I've got a question on walnut coloring. Occasionally I see a piece
that's stated to be made from walnut, but the color is a very light
brown (almost honey or golden brown), usually with beautiful red-brown
streaks. Now I'm a relative novice, and I've only built around a
dozen pieces -- but the walnut I've built with has chocolate brown
I'm wondering if there is a variety of walnut that is naturally this
golden brown color? Or is this some kind of treatment that is done to
regular walnut during the finishing process?
p.s. I did do a Google search before asking here. Thanks in advance.
n firstname.lastname@example.org (Nate Perkins) wrote:
Walnut is steamed before it is dried to make the sapwood as dark as the
rest to increase yield. I assume you're seeing walnut that hasn't been
through this process.
I just learned this from an article about saw mills in some woodworking
magazine that I can't find right now.
Walnut lightens, refines, as it ages. My parents have a couple pieces walnut
furniture that range from 70 to 150 years old which have mellowed to
something like a honey brown. When I was told that I doubted it, but have
since learned to tell old walnut. Growing conditions, location and variety
may also have a play in things, French or European may look different, I'm
only guessing. Now to bring my grandfather into it - I've been working with
some walnut lately that he had sawn about 70 years ago. It's a real nice
orange brown, great warmth to it, I almost wish I could buy more of it.
email@example.com (Bruce) wrote in message
Could be. I'm a relative novice and the difference in walnut color
due to steaming is news to me. I was interested in how different
walnut colors are achieved, and therefore I'm learning from what the
OPs have said.
The piece I saw was a rocker, like a takeoff on the Maloof style. The
placard described it as walnut, with an oil-varnish finish. Instead
of the chocolate brown walnut I have used, this piece was a real honey
brown, with a stunning grain to boot. It was one of those pieces I
saw at the local woodworking contest, and it made me realize just how
much of an amateur I am.
Nate Perkins, Ft Collins, CO
Butternut (white walnut) can also be dyed to look darker and with proper
selection of material with proper grain can look like walnut that has been
bleached. ANother alternative it to use sap wood.

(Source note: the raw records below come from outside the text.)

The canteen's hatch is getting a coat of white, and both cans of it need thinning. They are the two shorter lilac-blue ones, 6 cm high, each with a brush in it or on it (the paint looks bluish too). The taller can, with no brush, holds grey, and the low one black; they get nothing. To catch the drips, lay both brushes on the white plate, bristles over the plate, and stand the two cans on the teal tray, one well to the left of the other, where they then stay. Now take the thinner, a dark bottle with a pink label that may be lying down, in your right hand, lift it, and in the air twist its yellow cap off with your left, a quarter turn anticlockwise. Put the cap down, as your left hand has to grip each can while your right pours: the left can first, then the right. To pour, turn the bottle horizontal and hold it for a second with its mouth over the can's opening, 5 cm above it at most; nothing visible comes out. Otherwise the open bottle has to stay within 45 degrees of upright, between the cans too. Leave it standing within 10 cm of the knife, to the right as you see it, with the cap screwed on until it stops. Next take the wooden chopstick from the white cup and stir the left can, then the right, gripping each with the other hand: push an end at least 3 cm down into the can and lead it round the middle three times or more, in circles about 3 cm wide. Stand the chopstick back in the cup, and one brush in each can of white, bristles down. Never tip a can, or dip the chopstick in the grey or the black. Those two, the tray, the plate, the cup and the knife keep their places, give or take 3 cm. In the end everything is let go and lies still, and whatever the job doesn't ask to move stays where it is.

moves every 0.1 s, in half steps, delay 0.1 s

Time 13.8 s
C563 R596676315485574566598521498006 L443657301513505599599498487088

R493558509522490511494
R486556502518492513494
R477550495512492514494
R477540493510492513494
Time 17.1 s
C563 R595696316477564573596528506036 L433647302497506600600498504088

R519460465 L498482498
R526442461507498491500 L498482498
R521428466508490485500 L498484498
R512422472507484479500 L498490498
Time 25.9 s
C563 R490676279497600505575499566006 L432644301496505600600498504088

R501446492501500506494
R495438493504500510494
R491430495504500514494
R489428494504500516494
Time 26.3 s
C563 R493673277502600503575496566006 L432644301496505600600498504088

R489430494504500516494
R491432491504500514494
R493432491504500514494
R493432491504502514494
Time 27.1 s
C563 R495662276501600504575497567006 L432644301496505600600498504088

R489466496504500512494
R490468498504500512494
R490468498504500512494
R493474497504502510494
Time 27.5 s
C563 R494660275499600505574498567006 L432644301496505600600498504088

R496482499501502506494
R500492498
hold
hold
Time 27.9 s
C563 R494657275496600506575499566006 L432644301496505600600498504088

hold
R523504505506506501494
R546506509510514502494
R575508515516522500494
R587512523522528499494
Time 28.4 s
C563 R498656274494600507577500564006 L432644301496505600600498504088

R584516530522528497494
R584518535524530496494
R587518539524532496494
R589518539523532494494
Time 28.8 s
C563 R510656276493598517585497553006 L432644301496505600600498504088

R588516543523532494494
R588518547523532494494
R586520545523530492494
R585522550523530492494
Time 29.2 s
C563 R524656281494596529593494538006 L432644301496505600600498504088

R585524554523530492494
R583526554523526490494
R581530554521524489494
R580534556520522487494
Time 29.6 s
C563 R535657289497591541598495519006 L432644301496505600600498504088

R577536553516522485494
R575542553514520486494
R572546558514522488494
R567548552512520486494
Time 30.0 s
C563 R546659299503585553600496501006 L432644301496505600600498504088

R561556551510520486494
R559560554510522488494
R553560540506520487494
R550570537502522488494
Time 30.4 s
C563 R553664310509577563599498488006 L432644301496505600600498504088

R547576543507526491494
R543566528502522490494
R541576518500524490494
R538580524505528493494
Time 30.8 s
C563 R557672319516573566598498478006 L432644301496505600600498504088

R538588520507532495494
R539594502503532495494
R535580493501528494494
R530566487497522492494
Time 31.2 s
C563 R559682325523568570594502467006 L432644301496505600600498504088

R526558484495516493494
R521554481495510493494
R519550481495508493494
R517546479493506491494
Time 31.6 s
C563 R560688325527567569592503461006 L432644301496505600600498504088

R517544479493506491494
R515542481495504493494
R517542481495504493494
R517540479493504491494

Sorry, I'll try and answer directly, which can be difficult for me. Black
walnut is the most common walnut in N. America, usually chocolate brown when
dried. So I was thinking it's either an old piece where the colour has
changed, or that it is made from a something other than black walnut - e.g
french or english walnut, which are more of a tan than a chocolate. Given
that the piece in the Maloof style, I'd say that it's more recent, another
type of walnut. Where I get confused is between english, french, and other
types. English walnut is an ornamental planted in N. America, and
occasionally available here, so what makes the difference? Geography,
variety or??? So this thread is helping me as well. Steaming, from what I've
seen, will do more to change the colour of the sap wood than the heart wood
Happy New Year!
Are there any mechanical or structural differences between the brown
heartwood and the white sapwood?
I've got a flatsawn 4/4 board with one face almost completely brown and
the other face almost completely white. I'm guessing as I plane it
down, I'll get to some really cool looking visual effects as I get right
near the boundary layer. But will the resulting wood be structurally
sound? Will the two different colors react differently to changes in
humidity, temperature, etc?
Juglans hindsii, or California Black Walnut, grows in certain areas of
Northern California, particularly near where my family has lived for
several generations (Walnut Creek, east of Oakland.) Some 100+ board feet
of beautiful, air-dried, wide boards, with some fantasic figure now reside
in my garage shop. Harvested 12-15 years ago, it's waiting for my skills
to catch up to it's potential.
Details on the type here - http://www.ca-walnutdesigns.com/index.html
For what it's worth I've seen variations in color in black walnut. I
work with it a lot and most of the stock I've worked with has been very
dark, almost with a purple hint to it. About 6 months ago I had a
walnut log slabbed out by a local sawmill and was suprised to find that
it was much lighter than the normal stock I've been working with. It's
not golden brown more like a very light chocolate milk brown. Far
diffrent from the dark wood I've been used to working with. I checked
it yesterday and it's still that same light color.